Tunable Binding of Dinitrogen to a Series of Heterobimetallic Hydride Complexes

S. Lau, A. J. P. White, I. J. Casely and M. R. Crimmin, Organometallics, 2018, 37, (23), 4521 LINK https://doi.org/10.1021/acs.organomet.8b00340

Ruthenium main-group heterobimetallic complexes are generated via the reaction of [Ru(H)₂(N₂)₂(PCy₃)₂] with β-diketiminate stabilised hydrides of Al, Zn and Mg. The degree of binding of the diatomic ligand can be altered by changing the main-group fragment of M·Ru-N₂ (M=Al, Zn, Mg) complexes in the order Al<Zn<Mg, which leads to a small decrease in the ν_N≡N stretch. This is due to the increased ionic character of the metal-hydride bonding within the M·Ru-N₂ complex, which is more prevalent with a less electronegative metal. The increased ionic character leads to destabilisation of the frontier molecular orbitals of ruthenium, which in turn allows for increased Ru(4d) → π*(N–N) back-donation.

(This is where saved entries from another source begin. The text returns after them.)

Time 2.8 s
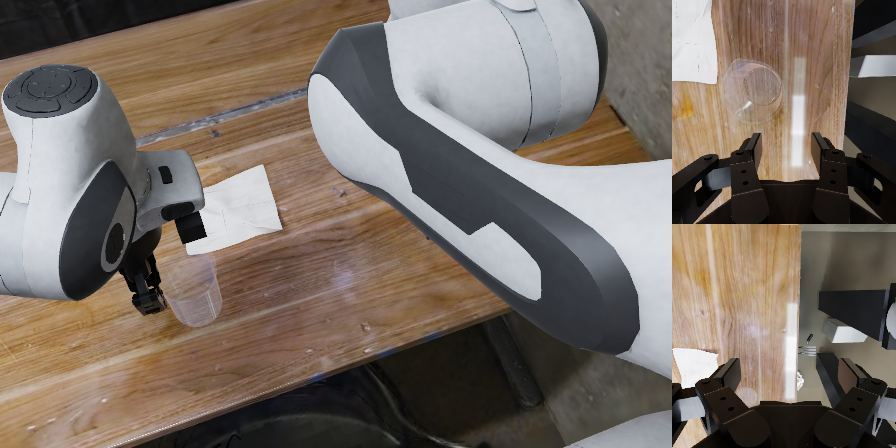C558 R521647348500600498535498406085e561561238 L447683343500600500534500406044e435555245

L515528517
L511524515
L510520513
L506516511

Polyvinylidene Fluoride Membrane Modification via Oxidant-Induced Dopamine Polymerization for Sustainable Direct-Contact Membrane Distillation

N. G. P. Chew, S. Zhao, C. Malde and R. Wang, J. Membr. Sci., 2018, 563, 31 LINK https://doi.org/10.1016/j.memsci.2018.05.035

Accelerated oxidant-induced polydopamine (PDA) deposition on the inner and outer surfaces of a porous hydrophobic polyvinylidene fluoride (PVDF) membrane was used to fabricate a composite PVDF membrane with sandwich structure. The PDA-decorated membrane was evaluated by bench-scale direct-contact membrane distillation experiments. The membrane demonstrated flux enhancement up to 70% in 3.5 wt% NaCl solution at 333 K. The PDA-decorated membrane also maintained a stable flux and high salt rejection rate when used for seawater desalination and exhibited good fouling- and wetting-resistant properties. A potential application for the membrane would be water recovery from industrial wastewater containing low surface tension substances.

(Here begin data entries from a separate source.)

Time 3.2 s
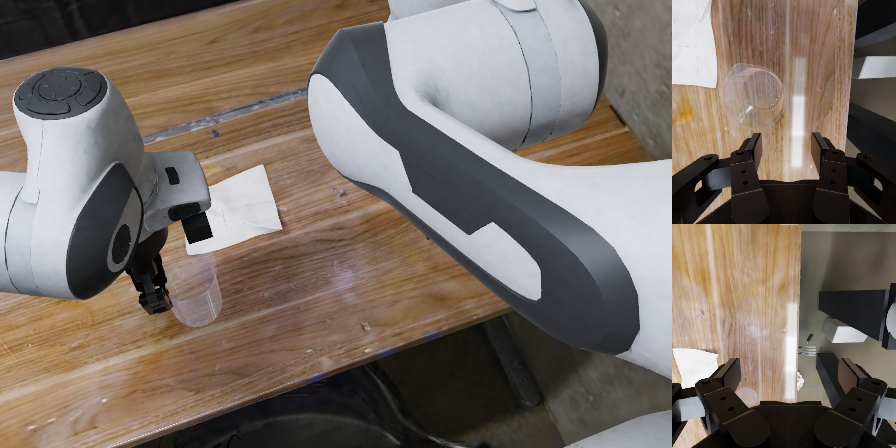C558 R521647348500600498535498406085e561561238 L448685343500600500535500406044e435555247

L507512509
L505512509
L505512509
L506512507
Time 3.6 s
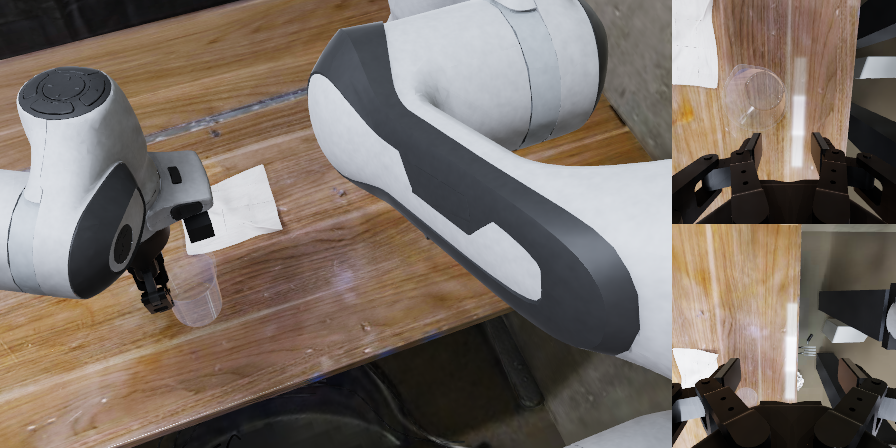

MnPO₄-Coated Li(Ni_0.4Co_0.2Mn_0.4)O₂ for Lithium (-Ion) Batteries with Outstanding Cycling Stability and Enhanced Lithiation Kinetics

Z. Chen, G.-T. Kim, D. Bresser, T. Diemant, J. Asenbauer, S. Jeong, M. Copley, R. J. Behm, J. Lin, Z. Shen and S. Passerini, Adv. Energy Mater., 2018, 8, (27), 1801573 LINK https://doi.org/10.1002/aenm.201801573

The authors propose MnPO₄-coated LiNi_0.4Co_0.2Mn_0.4O₂ (MP-NCM) as a cathode material for use in lithium-ion batteries. The MnPO₄ coating was chosen to physically prevent contact between the NCM active material and the electrolyte by acting like a protective layer. This protective layer helps to stabilise the electrode/electrolyte interface and prevents the occurrence of detrimental side reactions. This results in enhanced rate capability and outstanding cycling stability.